Zwei Eigenschaften zeichnen die Texte von Wolfgang Schreyer aus: er schreibt immer abenteuerlich und spannend, sie fesseln den Leser. Und Schreyer schreibt immer politisch und auf der Grundlage gut und präzise recherchierter Fakten. Das gilt auch für diese beiden Texte, die sich mit sozialen Kämpfen in der zweiten Hälfte des vorigen Jahrhunderts in Lateinamerika und in Portugal befassen.

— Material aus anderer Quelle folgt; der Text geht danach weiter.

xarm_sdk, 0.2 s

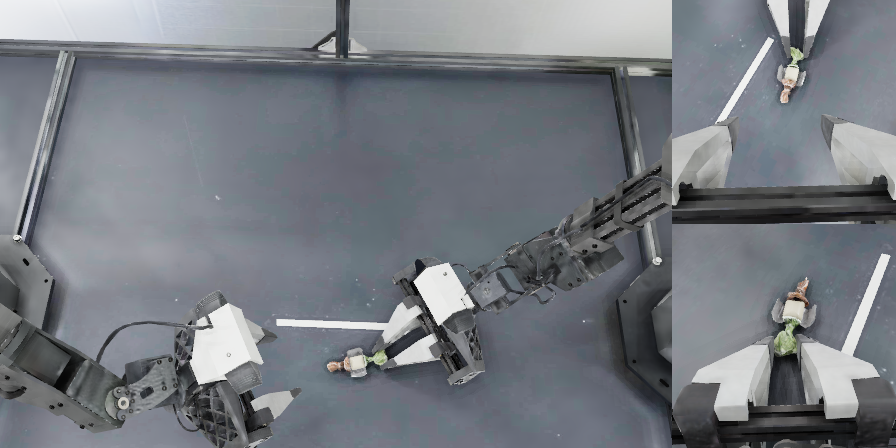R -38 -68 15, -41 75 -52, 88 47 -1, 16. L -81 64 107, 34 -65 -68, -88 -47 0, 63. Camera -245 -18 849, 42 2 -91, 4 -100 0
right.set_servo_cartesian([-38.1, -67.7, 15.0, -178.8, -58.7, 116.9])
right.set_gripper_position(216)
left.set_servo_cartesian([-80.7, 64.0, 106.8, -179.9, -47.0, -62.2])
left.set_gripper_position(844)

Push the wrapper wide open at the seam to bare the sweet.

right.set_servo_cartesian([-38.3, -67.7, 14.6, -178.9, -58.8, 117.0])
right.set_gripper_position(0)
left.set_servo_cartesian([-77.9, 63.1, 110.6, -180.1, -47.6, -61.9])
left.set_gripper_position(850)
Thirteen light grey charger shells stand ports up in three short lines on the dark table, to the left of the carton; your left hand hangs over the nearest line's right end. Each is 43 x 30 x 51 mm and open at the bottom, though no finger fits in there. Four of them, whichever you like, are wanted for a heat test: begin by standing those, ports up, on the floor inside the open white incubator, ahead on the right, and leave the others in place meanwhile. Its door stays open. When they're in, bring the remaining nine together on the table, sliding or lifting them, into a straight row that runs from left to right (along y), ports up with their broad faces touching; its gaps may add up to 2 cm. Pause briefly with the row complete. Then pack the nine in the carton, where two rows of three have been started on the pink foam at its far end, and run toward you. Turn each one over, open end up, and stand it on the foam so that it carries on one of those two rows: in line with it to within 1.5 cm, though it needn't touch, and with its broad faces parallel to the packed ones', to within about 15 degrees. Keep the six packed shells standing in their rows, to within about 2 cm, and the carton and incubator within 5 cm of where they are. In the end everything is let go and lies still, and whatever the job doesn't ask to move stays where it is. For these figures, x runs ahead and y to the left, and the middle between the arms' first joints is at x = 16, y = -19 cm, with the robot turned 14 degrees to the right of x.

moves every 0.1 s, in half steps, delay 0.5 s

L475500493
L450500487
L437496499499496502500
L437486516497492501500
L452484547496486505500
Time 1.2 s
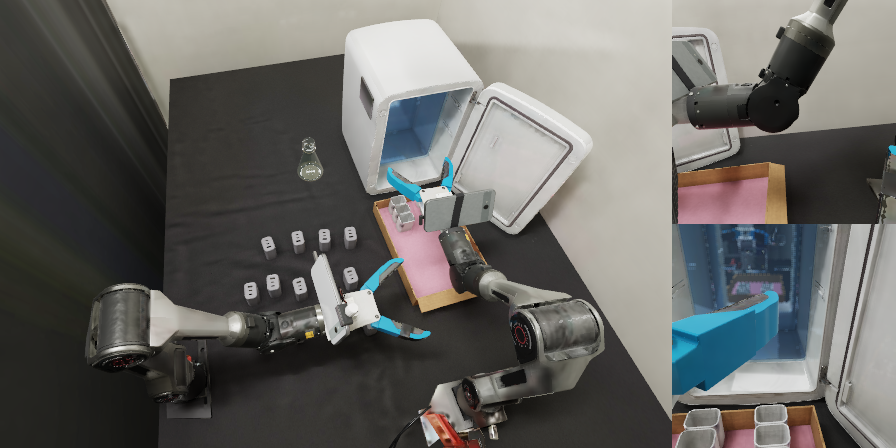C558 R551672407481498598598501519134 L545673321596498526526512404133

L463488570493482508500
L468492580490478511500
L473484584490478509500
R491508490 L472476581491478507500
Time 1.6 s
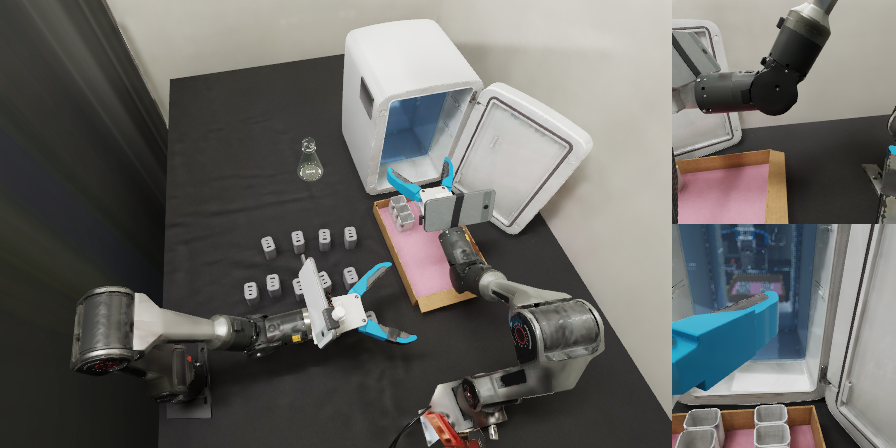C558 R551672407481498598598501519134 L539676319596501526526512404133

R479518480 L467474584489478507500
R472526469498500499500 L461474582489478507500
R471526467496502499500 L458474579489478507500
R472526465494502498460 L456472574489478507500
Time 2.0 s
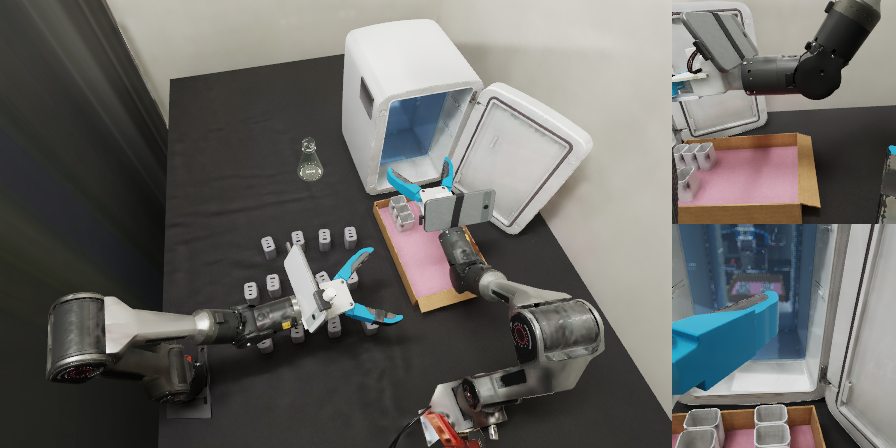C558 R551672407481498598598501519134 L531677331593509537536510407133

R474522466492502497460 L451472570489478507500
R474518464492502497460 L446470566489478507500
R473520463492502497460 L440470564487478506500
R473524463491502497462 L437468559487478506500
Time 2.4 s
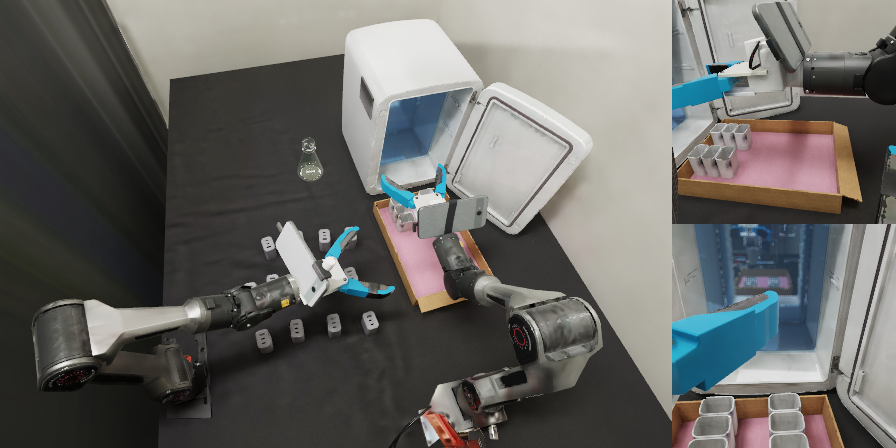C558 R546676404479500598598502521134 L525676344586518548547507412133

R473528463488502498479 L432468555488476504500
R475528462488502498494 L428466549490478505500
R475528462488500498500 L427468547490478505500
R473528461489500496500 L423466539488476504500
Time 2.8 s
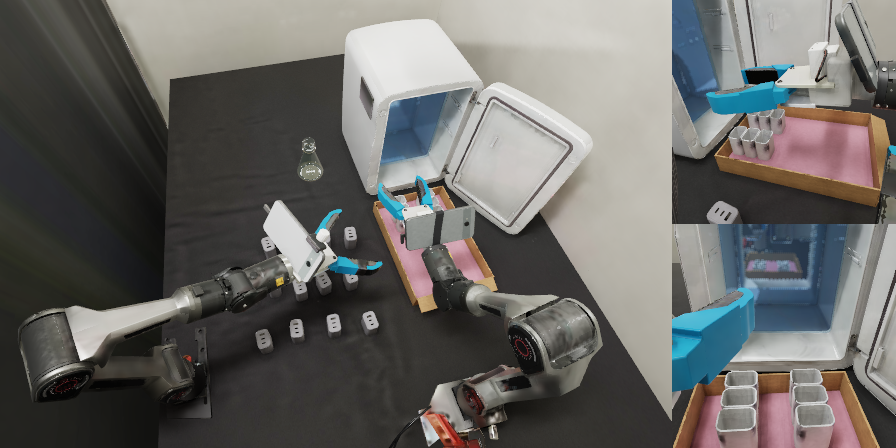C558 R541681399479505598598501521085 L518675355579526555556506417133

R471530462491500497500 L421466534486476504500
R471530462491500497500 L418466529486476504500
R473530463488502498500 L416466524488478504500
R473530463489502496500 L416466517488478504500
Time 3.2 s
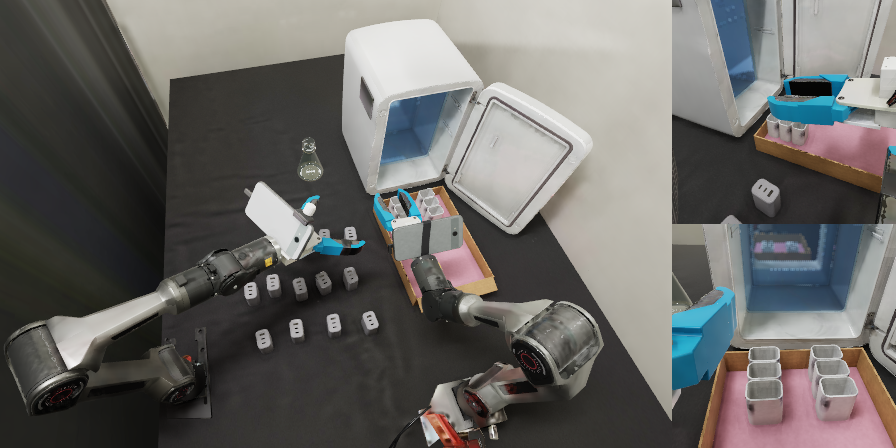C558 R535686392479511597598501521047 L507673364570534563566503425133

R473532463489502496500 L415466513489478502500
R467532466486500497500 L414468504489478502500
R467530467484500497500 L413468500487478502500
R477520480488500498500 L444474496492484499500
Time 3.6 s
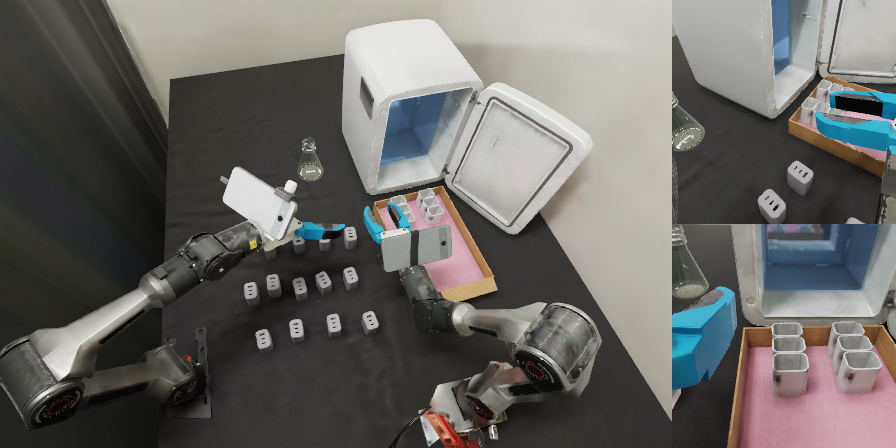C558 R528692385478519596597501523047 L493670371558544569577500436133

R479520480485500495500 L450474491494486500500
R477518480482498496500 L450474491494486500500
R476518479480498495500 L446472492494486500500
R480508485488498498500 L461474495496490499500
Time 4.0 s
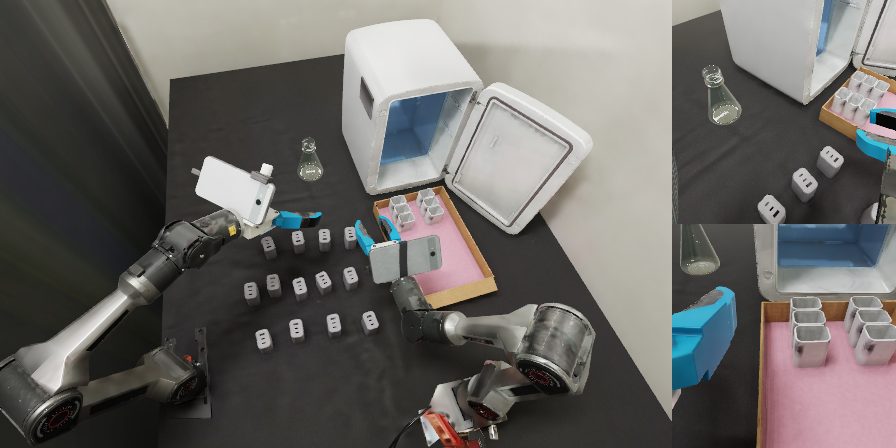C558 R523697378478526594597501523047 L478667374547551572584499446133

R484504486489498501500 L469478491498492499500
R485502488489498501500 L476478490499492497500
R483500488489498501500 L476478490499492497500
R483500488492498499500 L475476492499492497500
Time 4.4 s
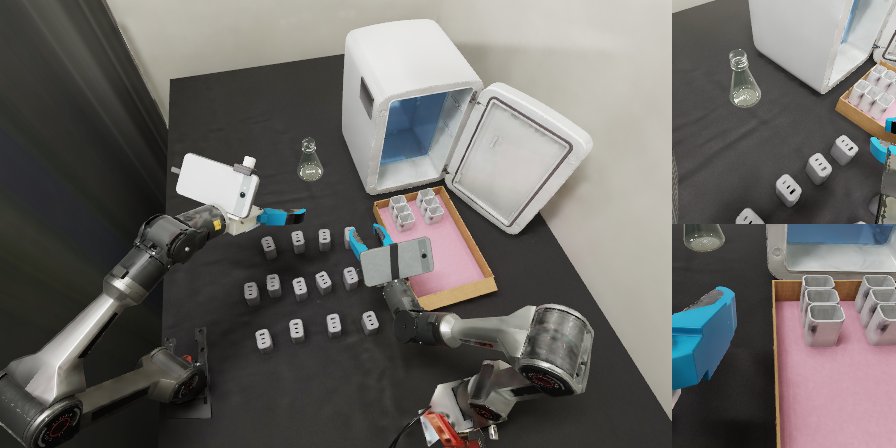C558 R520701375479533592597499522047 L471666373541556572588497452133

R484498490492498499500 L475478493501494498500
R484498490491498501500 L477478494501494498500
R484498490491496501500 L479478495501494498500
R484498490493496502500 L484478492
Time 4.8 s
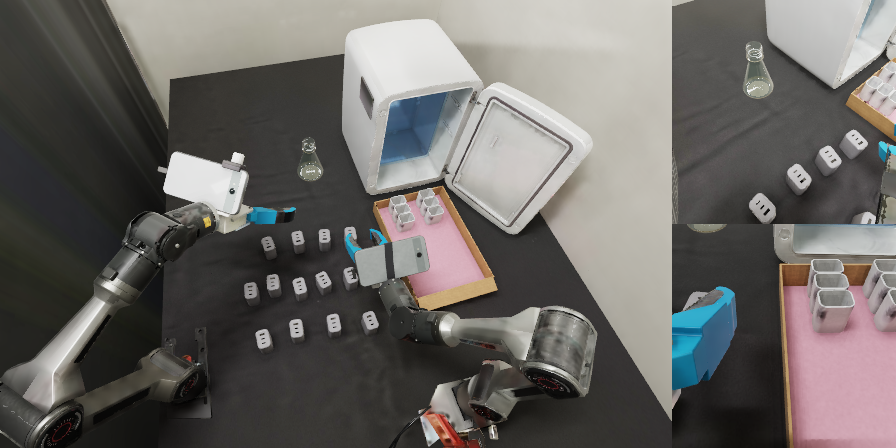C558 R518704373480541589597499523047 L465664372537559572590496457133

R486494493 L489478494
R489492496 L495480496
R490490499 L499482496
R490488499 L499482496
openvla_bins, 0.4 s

In der ersten der beiden Erzählungen, die in Uruguay spielt, stellt sich zunächst der Erzähler vor, der eine Niederlage erlitten hat. Sein Vater, von dem er sich losgesagt hat, ist übrigens ein Armee-Oberst und steht auf der anderen Seite:
Jetzt will ich alles, was passiert ist, aufschreiben, und zwar ohne es zu glätten oder Wesentliches wegzulassen; sonst würde es wertlos. Ich schreibe in meiner Stenografie, die außer mir niemand lesen kann. Der Bursche, den mein Vater mir ans Bett gesetzt hat, damit er mich vor Mördern schützt, nimmt den Text immer mit, wenn er abgelöst wird. Er ist dem Oberst ganz ergeben, ich riskiere also den Verlust der Blätter nicht.
Bisher hab ich über die Erfahrungen unseres Kampfes, über meine Haltung zur Partei – in den Meinungsverschiedenheiten der Leitung – Vertrauliches nie zu Papier gebracht. Dazu war keine Zeit, auch schien mir, es könnte schaden. (Aus Furcht, unserer Sache zu schaden, schaden wir unserer Sache.) Aber nun, bis zur Brust in Gips, bleibt mir nichts anderes übrig. Na ja, ihr werdet sehen, wie schön es ist, Theoretiker zu sein! Denken ist Leben, für mich jetzt Medizin; und die Analyse von Niederlagen kann genauso befriedigen wie die von Siegen.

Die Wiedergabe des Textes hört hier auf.